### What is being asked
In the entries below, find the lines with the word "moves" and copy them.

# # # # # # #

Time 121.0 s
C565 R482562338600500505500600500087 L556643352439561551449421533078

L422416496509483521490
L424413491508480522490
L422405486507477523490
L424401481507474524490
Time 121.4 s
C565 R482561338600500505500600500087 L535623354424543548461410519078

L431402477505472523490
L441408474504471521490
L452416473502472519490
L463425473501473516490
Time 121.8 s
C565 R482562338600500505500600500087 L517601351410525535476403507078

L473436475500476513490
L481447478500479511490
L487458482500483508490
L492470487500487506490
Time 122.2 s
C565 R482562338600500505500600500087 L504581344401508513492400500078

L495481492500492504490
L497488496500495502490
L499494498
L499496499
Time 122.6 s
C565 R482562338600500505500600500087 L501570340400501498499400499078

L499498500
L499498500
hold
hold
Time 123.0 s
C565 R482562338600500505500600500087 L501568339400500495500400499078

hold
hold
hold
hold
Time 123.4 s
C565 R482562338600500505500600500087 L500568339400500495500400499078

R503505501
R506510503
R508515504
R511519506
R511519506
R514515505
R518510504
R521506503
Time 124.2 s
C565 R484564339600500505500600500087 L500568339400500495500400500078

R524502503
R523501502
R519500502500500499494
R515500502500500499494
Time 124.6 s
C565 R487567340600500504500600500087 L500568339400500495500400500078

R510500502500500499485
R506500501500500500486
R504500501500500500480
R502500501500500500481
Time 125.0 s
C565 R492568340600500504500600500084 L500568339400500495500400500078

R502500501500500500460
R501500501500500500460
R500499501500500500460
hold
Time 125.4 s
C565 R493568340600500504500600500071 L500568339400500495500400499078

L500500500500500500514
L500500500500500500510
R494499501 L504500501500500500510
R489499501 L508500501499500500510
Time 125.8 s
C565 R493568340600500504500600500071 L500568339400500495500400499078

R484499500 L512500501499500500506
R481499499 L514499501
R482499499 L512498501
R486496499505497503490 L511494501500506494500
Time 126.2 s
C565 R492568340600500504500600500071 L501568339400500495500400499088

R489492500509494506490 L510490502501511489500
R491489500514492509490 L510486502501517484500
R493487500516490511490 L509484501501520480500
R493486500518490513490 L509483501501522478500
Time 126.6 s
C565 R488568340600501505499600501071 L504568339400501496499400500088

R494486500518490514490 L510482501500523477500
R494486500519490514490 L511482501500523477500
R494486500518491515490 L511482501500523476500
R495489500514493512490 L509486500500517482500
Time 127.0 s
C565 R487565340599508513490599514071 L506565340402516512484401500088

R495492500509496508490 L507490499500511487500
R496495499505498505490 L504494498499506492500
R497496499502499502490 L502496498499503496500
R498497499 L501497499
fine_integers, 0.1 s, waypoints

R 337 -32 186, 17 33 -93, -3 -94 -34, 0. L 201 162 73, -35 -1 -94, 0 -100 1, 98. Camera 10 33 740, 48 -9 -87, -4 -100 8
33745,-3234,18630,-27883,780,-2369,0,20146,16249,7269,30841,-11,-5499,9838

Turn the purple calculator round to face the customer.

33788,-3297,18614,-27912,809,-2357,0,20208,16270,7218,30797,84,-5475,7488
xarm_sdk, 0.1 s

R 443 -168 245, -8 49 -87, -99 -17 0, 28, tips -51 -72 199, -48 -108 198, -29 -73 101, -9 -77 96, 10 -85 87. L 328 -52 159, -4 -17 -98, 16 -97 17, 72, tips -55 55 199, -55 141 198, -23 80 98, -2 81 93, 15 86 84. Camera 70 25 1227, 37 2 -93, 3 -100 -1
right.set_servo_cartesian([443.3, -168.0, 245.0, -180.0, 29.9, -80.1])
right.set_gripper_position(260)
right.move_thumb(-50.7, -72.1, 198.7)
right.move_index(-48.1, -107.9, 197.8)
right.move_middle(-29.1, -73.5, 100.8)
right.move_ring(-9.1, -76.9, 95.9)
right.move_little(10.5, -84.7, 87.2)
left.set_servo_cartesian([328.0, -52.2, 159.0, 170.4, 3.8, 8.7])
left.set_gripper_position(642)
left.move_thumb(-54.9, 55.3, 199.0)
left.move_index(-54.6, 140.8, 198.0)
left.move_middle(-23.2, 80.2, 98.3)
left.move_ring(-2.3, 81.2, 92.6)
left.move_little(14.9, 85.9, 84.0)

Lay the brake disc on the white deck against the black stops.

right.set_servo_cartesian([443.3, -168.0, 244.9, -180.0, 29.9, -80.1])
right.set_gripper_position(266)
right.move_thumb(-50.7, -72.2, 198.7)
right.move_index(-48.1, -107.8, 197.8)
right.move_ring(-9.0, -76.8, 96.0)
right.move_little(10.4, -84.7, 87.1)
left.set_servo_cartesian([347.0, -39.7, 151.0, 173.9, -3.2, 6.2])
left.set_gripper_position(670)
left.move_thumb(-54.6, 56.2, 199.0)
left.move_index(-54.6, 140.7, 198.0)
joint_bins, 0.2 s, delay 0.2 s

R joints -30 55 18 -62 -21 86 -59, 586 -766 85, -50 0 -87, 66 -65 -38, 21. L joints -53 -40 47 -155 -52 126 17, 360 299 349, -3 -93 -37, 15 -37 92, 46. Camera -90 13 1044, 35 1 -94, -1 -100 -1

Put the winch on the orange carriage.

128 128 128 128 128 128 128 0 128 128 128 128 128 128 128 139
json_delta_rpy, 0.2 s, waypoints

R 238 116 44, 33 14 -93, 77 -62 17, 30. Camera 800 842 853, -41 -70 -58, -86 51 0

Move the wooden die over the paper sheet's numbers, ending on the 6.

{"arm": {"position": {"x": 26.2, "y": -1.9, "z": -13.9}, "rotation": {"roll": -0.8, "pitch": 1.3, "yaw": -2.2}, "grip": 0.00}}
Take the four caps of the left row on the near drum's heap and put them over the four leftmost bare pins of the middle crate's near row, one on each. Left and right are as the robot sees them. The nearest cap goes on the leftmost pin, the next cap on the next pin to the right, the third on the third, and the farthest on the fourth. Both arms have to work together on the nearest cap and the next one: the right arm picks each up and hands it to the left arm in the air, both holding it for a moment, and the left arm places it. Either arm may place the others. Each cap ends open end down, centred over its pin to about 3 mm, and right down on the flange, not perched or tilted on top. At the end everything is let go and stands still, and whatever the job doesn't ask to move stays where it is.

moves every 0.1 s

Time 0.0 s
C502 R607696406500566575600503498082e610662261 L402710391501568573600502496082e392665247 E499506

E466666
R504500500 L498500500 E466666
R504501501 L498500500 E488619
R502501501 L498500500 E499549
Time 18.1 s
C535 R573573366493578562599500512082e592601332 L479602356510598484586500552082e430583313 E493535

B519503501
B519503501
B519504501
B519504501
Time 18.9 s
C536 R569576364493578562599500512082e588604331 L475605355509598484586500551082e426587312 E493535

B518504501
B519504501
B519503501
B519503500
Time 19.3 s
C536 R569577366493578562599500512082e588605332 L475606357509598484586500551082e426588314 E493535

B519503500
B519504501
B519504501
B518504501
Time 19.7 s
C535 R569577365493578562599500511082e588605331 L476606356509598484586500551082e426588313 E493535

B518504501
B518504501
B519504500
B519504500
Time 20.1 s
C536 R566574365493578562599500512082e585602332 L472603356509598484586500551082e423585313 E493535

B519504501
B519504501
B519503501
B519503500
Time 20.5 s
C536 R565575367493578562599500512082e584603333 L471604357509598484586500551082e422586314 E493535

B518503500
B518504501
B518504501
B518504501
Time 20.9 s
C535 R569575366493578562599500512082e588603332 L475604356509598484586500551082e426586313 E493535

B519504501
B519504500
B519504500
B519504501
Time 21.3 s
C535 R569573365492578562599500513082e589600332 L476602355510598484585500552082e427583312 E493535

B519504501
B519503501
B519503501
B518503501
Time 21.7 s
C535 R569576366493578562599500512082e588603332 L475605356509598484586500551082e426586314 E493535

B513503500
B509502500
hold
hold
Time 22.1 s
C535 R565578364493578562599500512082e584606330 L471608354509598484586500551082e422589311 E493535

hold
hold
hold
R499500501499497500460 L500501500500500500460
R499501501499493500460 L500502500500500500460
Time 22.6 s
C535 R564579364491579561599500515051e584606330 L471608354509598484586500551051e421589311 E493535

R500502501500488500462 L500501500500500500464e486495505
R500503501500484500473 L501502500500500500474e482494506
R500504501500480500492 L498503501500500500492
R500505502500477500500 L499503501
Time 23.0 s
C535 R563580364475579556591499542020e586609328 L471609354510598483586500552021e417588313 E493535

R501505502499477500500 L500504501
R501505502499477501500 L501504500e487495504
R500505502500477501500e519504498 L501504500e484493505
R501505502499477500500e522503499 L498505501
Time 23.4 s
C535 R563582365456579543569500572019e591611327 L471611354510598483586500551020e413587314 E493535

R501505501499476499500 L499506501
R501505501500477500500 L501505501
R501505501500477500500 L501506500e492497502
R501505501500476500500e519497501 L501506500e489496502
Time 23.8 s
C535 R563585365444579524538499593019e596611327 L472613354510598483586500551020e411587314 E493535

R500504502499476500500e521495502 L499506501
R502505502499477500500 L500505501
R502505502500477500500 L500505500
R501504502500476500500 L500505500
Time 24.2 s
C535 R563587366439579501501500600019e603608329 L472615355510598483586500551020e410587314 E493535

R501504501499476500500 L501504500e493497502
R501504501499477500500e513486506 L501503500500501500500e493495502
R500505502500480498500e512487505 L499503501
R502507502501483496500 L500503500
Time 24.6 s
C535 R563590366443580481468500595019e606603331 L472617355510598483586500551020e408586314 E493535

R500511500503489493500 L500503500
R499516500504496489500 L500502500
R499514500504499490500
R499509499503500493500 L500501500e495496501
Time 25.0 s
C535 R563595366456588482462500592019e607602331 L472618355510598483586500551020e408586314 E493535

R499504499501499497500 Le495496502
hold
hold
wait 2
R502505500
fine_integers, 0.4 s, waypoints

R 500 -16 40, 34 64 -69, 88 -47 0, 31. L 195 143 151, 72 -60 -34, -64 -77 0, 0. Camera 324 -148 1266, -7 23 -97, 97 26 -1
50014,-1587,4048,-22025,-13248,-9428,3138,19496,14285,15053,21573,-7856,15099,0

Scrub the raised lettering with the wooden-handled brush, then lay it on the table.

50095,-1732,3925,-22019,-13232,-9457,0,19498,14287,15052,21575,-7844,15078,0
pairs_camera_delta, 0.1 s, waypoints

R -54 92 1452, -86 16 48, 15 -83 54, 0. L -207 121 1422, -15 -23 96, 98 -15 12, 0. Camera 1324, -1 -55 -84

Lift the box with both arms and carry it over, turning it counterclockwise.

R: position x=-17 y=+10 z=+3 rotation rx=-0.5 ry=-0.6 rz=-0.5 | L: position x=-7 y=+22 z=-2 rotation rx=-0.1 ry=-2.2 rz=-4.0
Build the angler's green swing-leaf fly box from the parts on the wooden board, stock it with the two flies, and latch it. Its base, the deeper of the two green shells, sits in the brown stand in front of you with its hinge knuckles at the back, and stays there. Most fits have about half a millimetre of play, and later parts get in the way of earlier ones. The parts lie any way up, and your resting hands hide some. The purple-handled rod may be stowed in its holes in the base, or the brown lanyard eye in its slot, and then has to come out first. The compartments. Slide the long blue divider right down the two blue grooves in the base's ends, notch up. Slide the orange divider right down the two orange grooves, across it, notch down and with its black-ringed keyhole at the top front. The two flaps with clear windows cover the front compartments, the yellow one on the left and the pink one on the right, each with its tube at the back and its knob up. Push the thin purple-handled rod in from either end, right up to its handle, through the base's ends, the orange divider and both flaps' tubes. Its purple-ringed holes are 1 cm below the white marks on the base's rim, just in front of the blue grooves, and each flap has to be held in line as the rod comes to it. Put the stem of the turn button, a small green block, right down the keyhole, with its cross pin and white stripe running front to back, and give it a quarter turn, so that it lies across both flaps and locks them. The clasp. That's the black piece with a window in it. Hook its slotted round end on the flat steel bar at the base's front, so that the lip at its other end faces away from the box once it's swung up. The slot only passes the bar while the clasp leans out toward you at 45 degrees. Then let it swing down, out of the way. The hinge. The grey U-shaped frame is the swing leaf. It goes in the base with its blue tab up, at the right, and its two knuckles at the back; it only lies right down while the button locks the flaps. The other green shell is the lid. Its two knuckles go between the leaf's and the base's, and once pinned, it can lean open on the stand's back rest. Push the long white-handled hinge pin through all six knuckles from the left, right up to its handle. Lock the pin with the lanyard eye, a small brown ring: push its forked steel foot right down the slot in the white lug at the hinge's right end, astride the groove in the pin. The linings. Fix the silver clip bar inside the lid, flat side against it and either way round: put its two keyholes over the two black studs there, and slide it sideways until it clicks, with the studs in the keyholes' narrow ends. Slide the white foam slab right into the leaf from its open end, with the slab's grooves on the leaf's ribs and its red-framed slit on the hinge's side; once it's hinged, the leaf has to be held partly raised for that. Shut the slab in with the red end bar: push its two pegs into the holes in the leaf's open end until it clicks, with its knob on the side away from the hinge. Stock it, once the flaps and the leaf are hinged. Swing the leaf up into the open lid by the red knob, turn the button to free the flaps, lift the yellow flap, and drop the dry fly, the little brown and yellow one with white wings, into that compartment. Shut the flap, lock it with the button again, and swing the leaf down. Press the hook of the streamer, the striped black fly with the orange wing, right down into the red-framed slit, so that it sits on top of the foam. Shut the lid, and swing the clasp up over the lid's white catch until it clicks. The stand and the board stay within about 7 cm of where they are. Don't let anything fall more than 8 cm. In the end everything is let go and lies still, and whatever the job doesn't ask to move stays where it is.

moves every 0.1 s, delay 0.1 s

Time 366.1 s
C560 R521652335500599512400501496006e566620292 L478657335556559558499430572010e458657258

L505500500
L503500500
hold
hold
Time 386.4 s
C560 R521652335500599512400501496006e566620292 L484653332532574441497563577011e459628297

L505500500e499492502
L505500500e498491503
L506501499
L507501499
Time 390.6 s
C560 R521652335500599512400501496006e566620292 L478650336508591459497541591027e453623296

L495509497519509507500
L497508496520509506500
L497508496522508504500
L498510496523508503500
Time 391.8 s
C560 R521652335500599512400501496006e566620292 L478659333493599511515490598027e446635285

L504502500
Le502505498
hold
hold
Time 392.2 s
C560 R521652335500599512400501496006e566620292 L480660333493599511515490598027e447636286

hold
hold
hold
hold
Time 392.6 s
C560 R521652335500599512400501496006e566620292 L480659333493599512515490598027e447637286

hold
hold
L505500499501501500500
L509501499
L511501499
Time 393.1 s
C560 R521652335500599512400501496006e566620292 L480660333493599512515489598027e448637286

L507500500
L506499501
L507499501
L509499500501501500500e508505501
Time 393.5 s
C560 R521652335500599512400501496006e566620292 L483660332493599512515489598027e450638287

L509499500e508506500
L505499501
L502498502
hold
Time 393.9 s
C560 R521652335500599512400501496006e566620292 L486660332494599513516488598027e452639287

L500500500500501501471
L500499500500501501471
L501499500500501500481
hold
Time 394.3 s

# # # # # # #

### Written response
moves every 0.1 s
moves every 0.1 s, delay 0.1 s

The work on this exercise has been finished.